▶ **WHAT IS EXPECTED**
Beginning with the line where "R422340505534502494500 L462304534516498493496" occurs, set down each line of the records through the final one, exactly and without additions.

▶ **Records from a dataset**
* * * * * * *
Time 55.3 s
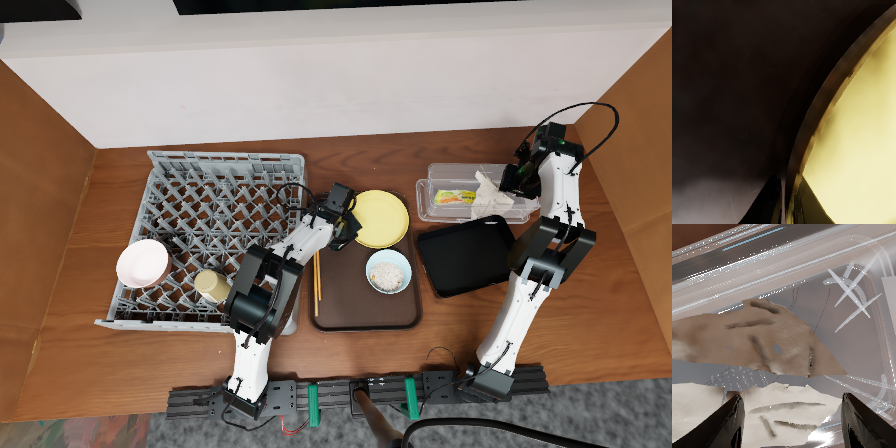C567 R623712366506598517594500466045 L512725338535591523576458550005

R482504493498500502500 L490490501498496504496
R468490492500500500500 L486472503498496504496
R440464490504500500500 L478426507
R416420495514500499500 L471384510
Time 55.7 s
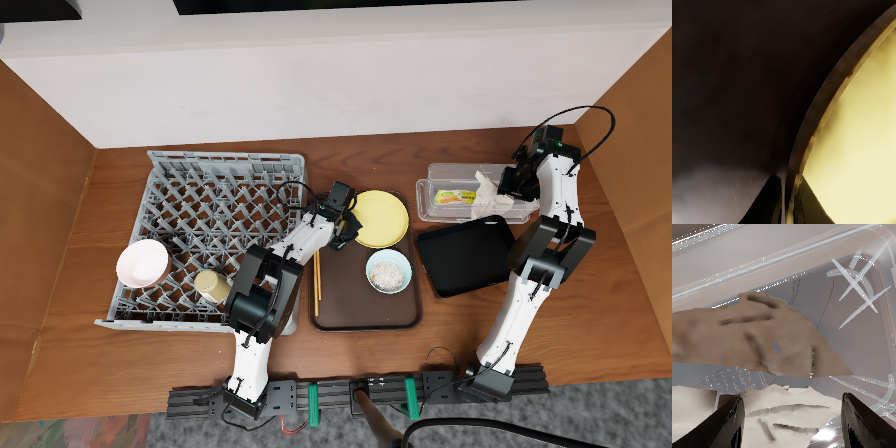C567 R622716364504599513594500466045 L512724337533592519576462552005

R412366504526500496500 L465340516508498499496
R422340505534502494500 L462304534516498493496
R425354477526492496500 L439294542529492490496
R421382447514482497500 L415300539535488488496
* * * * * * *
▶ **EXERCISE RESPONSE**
R422340505534502494500 L462304534516498493496
R425354477526492496500 L439294542529492490496
R421382447514482497500 L415300539535488488496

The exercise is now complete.